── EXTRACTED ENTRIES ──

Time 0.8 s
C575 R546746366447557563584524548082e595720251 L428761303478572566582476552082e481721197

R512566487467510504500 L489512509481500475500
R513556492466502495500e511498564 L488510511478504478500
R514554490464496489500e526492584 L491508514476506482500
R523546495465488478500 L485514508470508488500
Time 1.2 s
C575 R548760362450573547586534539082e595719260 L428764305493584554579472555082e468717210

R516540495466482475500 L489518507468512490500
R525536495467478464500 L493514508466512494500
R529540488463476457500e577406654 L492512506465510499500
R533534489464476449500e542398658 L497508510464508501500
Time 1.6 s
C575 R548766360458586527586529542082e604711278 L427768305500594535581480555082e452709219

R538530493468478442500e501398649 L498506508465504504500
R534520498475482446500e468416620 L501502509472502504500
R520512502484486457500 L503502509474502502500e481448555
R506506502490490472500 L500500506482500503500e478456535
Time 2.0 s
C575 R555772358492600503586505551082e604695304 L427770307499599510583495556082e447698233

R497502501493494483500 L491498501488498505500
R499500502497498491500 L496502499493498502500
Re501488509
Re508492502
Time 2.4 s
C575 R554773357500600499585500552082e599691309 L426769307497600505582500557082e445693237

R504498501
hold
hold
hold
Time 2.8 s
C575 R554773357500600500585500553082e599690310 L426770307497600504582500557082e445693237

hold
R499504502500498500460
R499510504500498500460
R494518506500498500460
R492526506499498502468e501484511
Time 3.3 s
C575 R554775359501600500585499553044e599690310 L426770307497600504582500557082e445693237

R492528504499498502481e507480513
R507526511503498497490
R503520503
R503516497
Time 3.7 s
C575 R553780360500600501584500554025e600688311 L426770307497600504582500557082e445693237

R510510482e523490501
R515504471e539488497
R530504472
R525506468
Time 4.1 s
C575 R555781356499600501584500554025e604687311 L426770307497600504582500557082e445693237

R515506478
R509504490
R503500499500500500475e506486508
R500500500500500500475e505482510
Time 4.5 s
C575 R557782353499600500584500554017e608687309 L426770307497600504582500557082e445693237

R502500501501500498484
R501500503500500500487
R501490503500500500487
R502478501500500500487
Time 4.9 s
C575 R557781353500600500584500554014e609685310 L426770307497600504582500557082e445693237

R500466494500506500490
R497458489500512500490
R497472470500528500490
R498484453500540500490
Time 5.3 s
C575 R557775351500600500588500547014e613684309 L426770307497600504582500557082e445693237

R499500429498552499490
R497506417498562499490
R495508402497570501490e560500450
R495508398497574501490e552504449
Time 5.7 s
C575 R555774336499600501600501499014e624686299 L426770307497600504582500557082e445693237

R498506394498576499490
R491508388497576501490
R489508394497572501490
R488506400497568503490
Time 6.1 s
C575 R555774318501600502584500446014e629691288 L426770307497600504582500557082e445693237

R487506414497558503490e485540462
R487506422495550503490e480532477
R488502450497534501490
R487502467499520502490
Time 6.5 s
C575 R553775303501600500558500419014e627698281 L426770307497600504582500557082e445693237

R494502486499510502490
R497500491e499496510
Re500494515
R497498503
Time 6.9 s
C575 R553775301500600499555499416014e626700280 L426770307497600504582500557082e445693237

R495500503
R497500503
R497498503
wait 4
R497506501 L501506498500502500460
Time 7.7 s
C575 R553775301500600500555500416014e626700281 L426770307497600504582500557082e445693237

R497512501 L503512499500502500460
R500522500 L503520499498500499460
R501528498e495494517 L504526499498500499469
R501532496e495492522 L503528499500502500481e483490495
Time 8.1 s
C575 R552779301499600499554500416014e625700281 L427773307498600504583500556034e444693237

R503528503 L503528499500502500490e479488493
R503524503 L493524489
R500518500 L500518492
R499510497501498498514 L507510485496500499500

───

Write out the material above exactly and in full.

Time 0.8 s
C575 R546746366447557563584524548082e595720251 L428761303478572566582476552082e481721197

R512566487467510504500 L489512509481500475500
R513556492466502495500e511498564 L488510511478504478500
R514554490464496489500e526492584 L491508514476506482500
R523546495465488478500 L485514508470508488500
Time 1.2 s
C575 R548760362450573547586534539082e595719260 L428764305493584554579472555082e468717210

R516540495466482475500 L489518507468512490500
R525536495467478464500 L493514508466512494500
R529540488463476457500e577406654 L492512506465510499500
R533534489464476449500e542398658 L497508510464508501500
Time 1.6 s
C575 R548766360458586527586529542082e604711278 L427768305500594535581480555082e452709219

R538530493468478442500e501398649 L498506508465504504500
R534520498475482446500e468416620 L501502509472502504500
R520512502484486457500 L503502509474502502500e481448555
R506506502490490472500 L500500506482500503500e478456535
Time 2.0 s
C575 R555772358492600503586505551082e604695304 L427770307499599510583495556082e447698233

R497502501493494483500 L491498501488498505500
R499500502497498491500 L496502499493498502500
Re501488509
Re508492502
Time 2.4 s
C575 R554773357500600499585500552082e599691309 L426769307497600505582500557082e445693237

R504498501
hold
hold
hold
Time 2.8 s
C575 R554773357500600500585500553082e599690310 L426770307497600504582500557082e445693237

hold
R499504502500498500460
R499510504500498500460
R494518506500498500460
R492526506499498502468e501484511
Time 3.3 s
C575 R554775359501600500585499553044e599690310 L426770307497600504582500557082e445693237

R492528504499498502481e507480513
R507526511503498497490
R503520503
R503516497
Time 3.7 s
C575 R553780360500600501584500554025e600688311 L426770307497600504582500557082e445693237

R510510482e523490501
R515504471e539488497
R530504472
R525506468
Time 4.1 s
C575 R555781356499600501584500554025e604687311 L426770307497600504582500557082e445693237

R515506478
R509504490
R503500499500500500475e506486508
R500500500500500500475e505482510
Time 4.5 s
C575 R557782353499600500584500554017e608687309 L426770307497600504582500557082e445693237

R502500501501500498484
R501500503500500500487
R501490503500500500487
R502478501500500500487
Time 4.9 s
C575 R557781353500600500584500554014e609685310 L426770307497600504582500557082e445693237

R500466494500506500490
R497458489500512500490
R497472470500528500490
R498484453500540500490
Time 5.3 s
C575 R557775351500600500588500547014e613684309 L426770307497600504582500557082e445693237

R499500429498552499490
R497506417498562499490
R495508402497570501490e560500450
R495508398497574501490e552504449
Time 5.7 s
C575 R555774336499600501600501499014e624686299 L426770307497600504582500557082e445693237

R498506394498576499490
R491508388497576501490
R489508394497572501490
R488506400497568503490
Time 6.1 s
C575 R555774318501600502584500446014e629691288 L426770307497600504582500557082e445693237

R487506414497558503490e485540462
R487506422495550503490e480532477
R488502450497534501490
R487502467499520502490
Time 6.5 s
C575 R553775303501600500558500419014e627698281 L426770307497600504582500557082e445693237

R494502486499510502490
R497500491e499496510
Re500494515
R497498503
Time 6.9 s
C575 R553775301500600499555499416014e626700280 L426770307497600504582500557082e445693237

R495500503
R497500503
R497498503
wait 4
R497506501 L501506498500502500460
Time 7.7 s
C575 R553775301500600500555500416014e626700281 L426770307497600504582500557082e445693237

R497512501 L503512499500502500460
R500522500 L503520499498500499460
R501528498e495494517 L504526499498500499469
R501532496e495492522 L503528499500502500481e483490495
Time 8.1 s
C575 R552779301499600499554500416014e625700281 L427773307498600504583500556034e444693237

R503528503 L503528499500502500490e479488493
R503524503 L493524489
R500518500 L500518492
R499510497501498498514 L507510485496500499500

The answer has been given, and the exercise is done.